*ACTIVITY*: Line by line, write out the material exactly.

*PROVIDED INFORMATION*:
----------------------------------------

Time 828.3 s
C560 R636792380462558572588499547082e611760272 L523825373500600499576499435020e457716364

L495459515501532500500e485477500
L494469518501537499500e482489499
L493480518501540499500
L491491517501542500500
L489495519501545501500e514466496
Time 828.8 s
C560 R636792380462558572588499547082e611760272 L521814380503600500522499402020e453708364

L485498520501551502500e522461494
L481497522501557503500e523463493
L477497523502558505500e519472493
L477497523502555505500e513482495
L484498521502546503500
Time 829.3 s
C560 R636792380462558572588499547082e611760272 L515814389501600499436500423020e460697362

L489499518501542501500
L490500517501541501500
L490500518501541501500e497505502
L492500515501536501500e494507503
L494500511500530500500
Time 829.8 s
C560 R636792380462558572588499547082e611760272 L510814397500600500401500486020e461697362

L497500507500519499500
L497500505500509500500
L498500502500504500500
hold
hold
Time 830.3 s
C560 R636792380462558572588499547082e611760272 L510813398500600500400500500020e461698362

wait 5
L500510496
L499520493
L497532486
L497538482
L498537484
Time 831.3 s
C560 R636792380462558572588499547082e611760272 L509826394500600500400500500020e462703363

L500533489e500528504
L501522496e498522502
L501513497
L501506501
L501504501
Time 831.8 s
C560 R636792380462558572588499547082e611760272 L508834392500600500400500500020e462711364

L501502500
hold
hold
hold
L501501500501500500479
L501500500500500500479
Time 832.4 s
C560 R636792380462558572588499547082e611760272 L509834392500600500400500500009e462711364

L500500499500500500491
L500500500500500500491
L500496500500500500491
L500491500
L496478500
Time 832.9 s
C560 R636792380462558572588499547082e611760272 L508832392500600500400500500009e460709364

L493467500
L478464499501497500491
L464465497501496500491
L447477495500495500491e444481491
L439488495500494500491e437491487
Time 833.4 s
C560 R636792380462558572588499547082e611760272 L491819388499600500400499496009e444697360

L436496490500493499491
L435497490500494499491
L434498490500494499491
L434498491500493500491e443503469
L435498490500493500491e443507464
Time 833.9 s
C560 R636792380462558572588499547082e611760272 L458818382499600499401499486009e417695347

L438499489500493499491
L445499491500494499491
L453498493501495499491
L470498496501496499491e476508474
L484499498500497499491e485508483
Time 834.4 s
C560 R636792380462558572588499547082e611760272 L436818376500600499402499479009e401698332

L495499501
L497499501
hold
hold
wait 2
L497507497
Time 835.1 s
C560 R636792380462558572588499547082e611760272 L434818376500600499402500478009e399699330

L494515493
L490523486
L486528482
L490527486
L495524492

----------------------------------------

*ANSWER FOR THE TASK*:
Time 828.3 s
C560 R636792380462558572588499547082e611760272 L523825373500600499576499435020e457716364

L495459515501532500500e485477500
L494469518501537499500e482489499
L493480518501540499500
L491491517501542500500
L489495519501545501500e514466496
Time 828.8 s
C560 R636792380462558572588499547082e611760272 L521814380503600500522499402020e453708364

L485498520501551502500e522461494
L481497522501557503500e523463493
L477497523502558505500e519472493
L477497523502555505500e513482495
L484498521502546503500
Time 829.3 s
C560 R636792380462558572588499547082e611760272 L515814389501600499436500423020e460697362

L489499518501542501500
L490500517501541501500
L490500518501541501500e497505502
L492500515501536501500e494507503
L494500511500530500500
Time 829.8 s
C560 R636792380462558572588499547082e611760272 L510814397500600500401500486020e461697362

L497500507500519499500
L497500505500509500500
L498500502500504500500
hold
hold
Time 830.3 s
C560 R636792380462558572588499547082e611760272 L510813398500600500400500500020e461698362

wait 5
L500510496
L499520493
L497532486
L497538482
L498537484
Time 831.3 s
C560 R636792380462558572588499547082e611760272 L509826394500600500400500500020e462703363

L500533489e500528504
L501522496e498522502
L501513497
L501506501
L501504501
Time 831.8 s
C560 R636792380462558572588499547082e611760272 L508834392500600500400500500020e462711364

L501502500
hold
hold
hold
L501501500501500500479
L501500500500500500479
Time 832.4 s
C560 R636792380462558572588499547082e611760272 L509834392500600500400500500009e462711364

L500500499500500500491
L500500500500500500491
L500496500500500500491
L500491500
L496478500
Time 832.9 s
C560 R636792380462558572588499547082e611760272 L508832392500600500400500500009e460709364

L493467500
L478464499501497500491
L464465497501496500491
L447477495500495500491e444481491
L439488495500494500491e437491487
Time 833.4 s
C560 R636792380462558572588499547082e611760272 L491819388499600500400499496009e444697360

L436496490500493499491
L435497490500494499491
L434498490500494499491
L434498491500493500491e443503469
L435498490500493500491e443507464
Time 833.9 s
C560 R636792380462558572588499547082e611760272 L458818382499600499401499486009e417695347

L438499489500493499491
L445499491500494499491
L453498493501495499491
L470498496501496499491e476508474
L484499498500497499491e485508483
Time 834.4 s
C560 R636792380462558572588499547082e611760272 L436818376500600499402499479009e401698332

L495499501
L497499501
hold
hold
wait 2
L497507497
Time 835.1 s
C560 R636792380462558572588499547082e611760272 L434818376500600499402500478009e399699330

L494515493
L490523486
L486528482
L490527486
L495524492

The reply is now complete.